3. Describe the initial steps of atherosclerosis, specifically focusing on the role of LDL cholesterol and the formation of fatty streaks in arterial walls.

4. A patient presents with angina (chest pain). What is the historical origin of nitroglycerin, and how is it typically administered for rapid relief of angina, including the typical dose range?

5. Outline the mechanistic cascade by which nitroglycerin causes vasodilation, starting with its conversion to nitric oxide (NO) and detailing its role as a first messenger.

6. Identify the two primary cell types involved in artery signaling architecture and explain their communication axis regarding NO-mediated vasodilation.

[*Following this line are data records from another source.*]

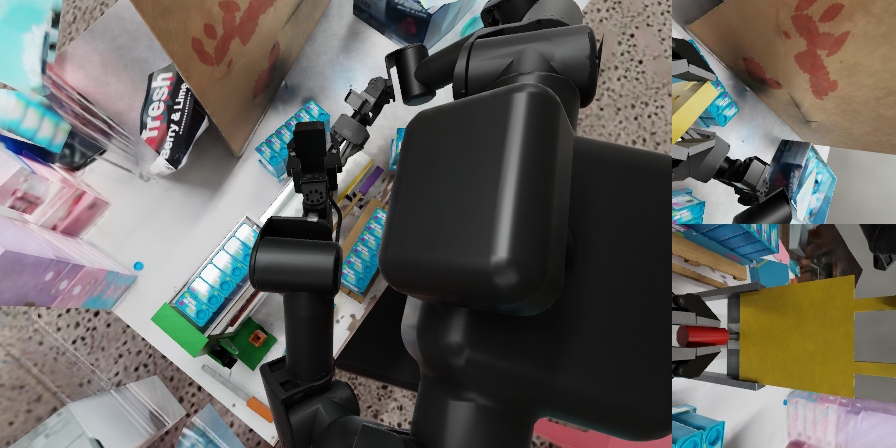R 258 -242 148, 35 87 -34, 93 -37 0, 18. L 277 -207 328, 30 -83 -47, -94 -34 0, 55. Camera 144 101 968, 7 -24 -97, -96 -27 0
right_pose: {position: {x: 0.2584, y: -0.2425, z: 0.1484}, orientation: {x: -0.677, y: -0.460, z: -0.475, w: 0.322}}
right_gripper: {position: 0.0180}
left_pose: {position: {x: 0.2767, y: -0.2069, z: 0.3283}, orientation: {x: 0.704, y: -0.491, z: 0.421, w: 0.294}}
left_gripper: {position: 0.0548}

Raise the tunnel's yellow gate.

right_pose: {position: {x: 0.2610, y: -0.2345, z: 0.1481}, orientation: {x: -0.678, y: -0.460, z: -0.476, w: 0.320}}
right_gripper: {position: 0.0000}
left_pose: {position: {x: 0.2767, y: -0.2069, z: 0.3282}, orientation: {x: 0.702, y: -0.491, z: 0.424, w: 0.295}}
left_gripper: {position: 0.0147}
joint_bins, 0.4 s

7. In the NO signaling pathway, what enzyme is activated in endothelial cells in response to calcium rise, and what is the key reaction it catalyzes?
   $\text{L-Arginine} \rightarrow \text{NO} + \text{L-Citrulline}$ (Fill in the blanks):
   Activated enzyme:
   Substrate:
   Products:

8. Once NO diffuses into smooth muscle cells, what enzyme does it activate, and what second messenger is produced as a result? Include the chemical reaction.

9. What is the role of Protein Kinase G (PKG) in the smooth muscle cell after it is activated by cGMP, and what is the ultimate effect on intracellular $Ca^{2+}$ levels and smooth muscle tone?

10. Describe the concept of an "off-switch" in signaling pathways. Specifically, detail two mechanisms by which NO signaling is terminated, including the role of phosphodiesterases (PDEs) in relation to cGMP.

11. A novel drug is developed that inhibits phosphodiesterase (PDE) activity in smooth muscle cells. Predict the effect of this drug on cGMP levels, PKG activity, and the overall vascular response, and explain your reasoning.

12. Using the domino analogy for signaling pathways, explain what would happen to the vasodilatory response if a drug were to block the activation of soluble guanylyl cyclase (sGC) in smooth muscle cells.